目標達成に向け「自分のための時間をつくる」方法とは?

“一年の計は元旦にあり”という言葉がある。誰もが耳にしたことのあるこの言葉は、ことわざの一つ。“何事もまず初めに計画を立てることが大事である”という意味だ。

年が始まる瞬間は、周囲の人たちと祝いの言葉をかけあい、そして神仏のもとへまいる。
その営みは、感謝の気持ちを伝えるときでもある一方、己の誓いを立てるときでもある。

年末まであせりを感じ、苦々しい気持ちを持っていても、年が変われば「今年こそはいい年に」「今度はこんな目標を立てよう」と希望を持つことができる。

時系列だけでみてみれば、ただ1日が経過しただけなのに、人は自分たちの中で1年の区切りをつくることで気持ちがリセットできるのだから不思議なものだ。
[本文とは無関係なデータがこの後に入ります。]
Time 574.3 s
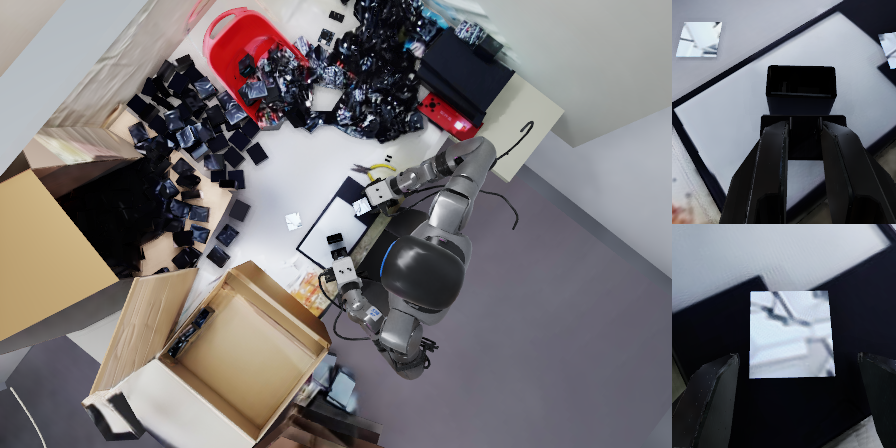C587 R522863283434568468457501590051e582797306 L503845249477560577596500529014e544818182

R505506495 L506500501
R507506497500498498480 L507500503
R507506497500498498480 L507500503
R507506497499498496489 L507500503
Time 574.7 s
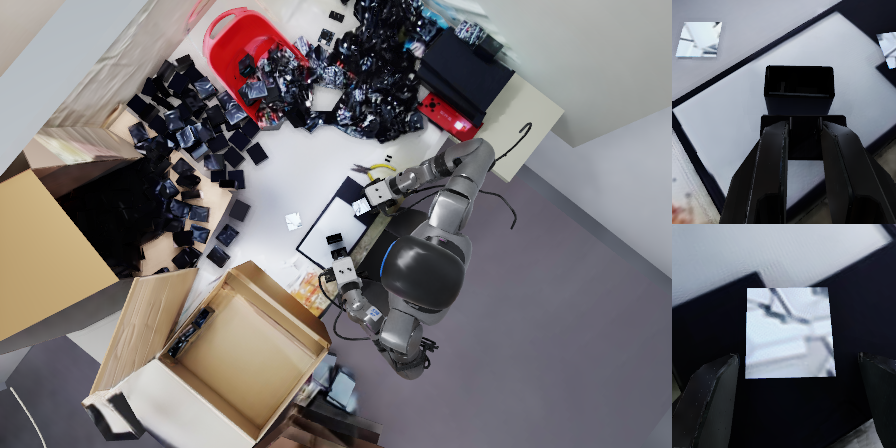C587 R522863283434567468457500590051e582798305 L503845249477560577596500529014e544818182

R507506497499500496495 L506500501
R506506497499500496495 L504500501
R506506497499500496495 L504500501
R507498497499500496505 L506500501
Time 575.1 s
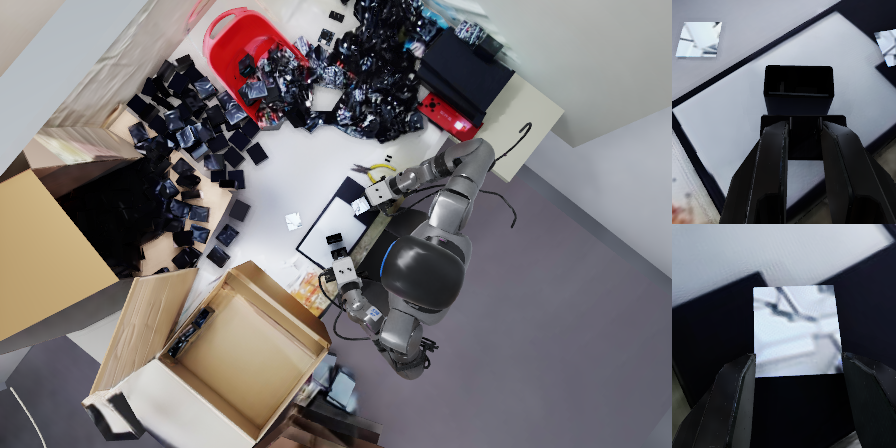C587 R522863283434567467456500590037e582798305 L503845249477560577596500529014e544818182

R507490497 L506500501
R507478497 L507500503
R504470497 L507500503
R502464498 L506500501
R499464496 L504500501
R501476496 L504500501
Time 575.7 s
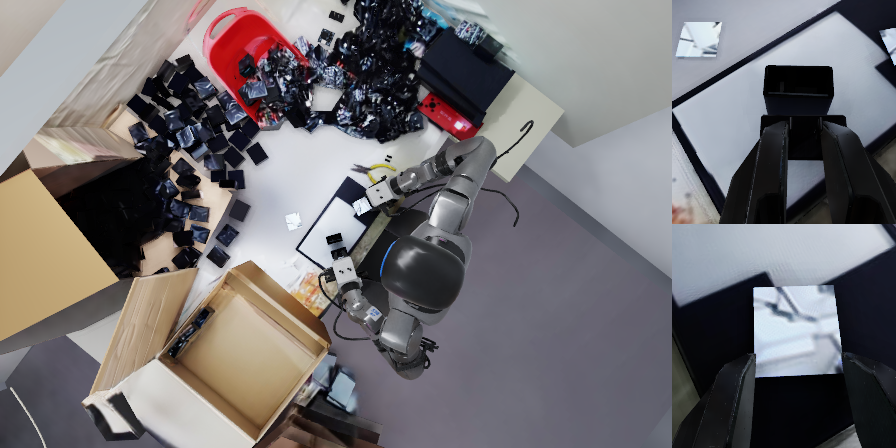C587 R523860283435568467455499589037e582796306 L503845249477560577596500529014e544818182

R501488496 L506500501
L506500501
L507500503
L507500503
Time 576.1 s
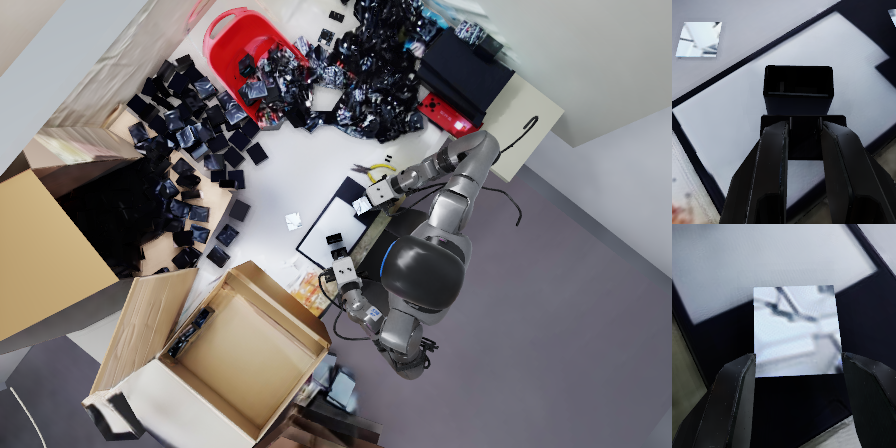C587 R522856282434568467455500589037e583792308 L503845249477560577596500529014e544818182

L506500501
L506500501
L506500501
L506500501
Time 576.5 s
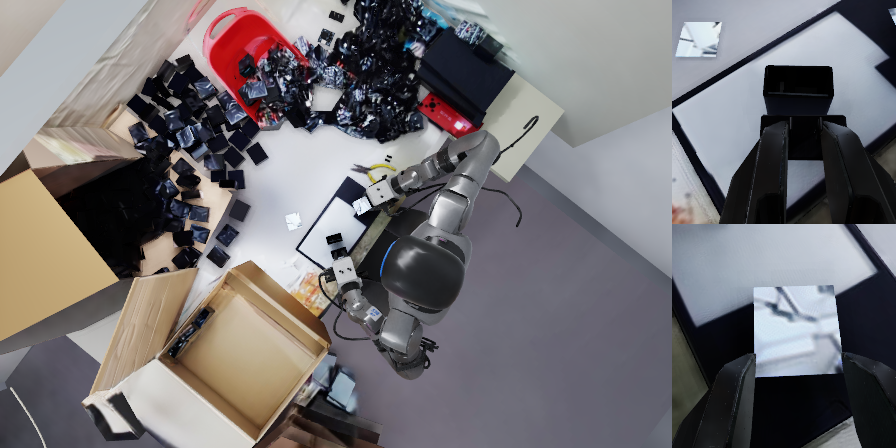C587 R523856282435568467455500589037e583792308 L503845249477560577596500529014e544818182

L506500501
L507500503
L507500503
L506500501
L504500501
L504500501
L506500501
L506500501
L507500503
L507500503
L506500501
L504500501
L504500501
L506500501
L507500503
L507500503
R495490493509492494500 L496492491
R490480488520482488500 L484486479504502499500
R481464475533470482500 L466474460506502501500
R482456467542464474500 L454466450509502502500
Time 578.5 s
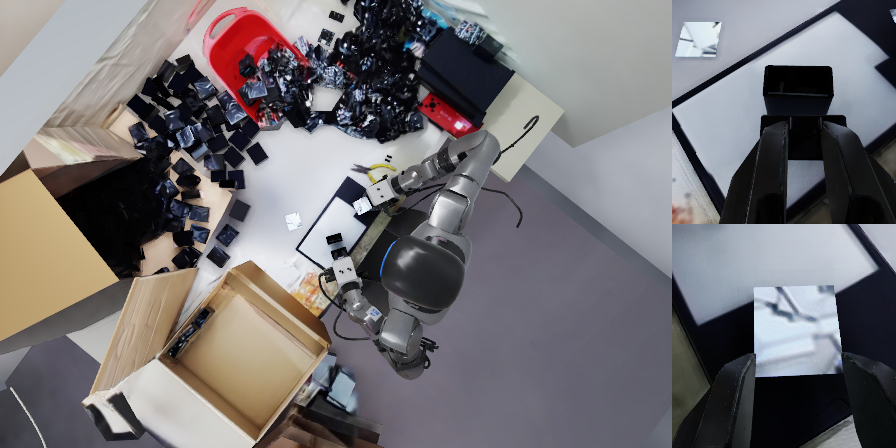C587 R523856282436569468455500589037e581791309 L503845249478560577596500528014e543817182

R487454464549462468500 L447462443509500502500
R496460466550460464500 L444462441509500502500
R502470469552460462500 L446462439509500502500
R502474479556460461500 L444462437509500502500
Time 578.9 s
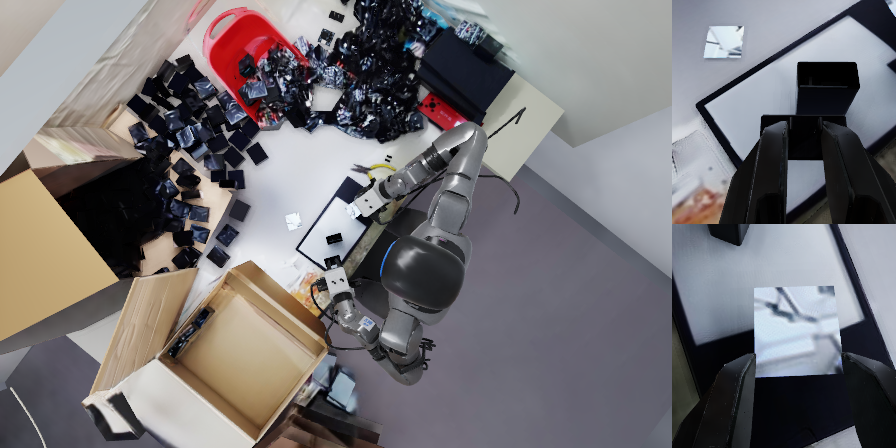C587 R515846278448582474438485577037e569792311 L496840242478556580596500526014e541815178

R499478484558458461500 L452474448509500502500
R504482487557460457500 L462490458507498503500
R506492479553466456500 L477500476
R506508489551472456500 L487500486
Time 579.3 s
人間のならわしは実におもしろい。

気合を入れて計画を立てても、気づいたら年末になっていた!

「ME TIME(ミータイム)」の確保

あなたは1年の始まりに、計画を立てるだろうか。実際のところ、元旦はともかく、1月は心を新たにして周囲に目標宣言をしたり、職場や学校などでスローガンを掲示するといった話をよく聞く。手帳も1月始まりのものが無数に存在していることから、自身の棚卸しをしたい人もまた多いのだろう。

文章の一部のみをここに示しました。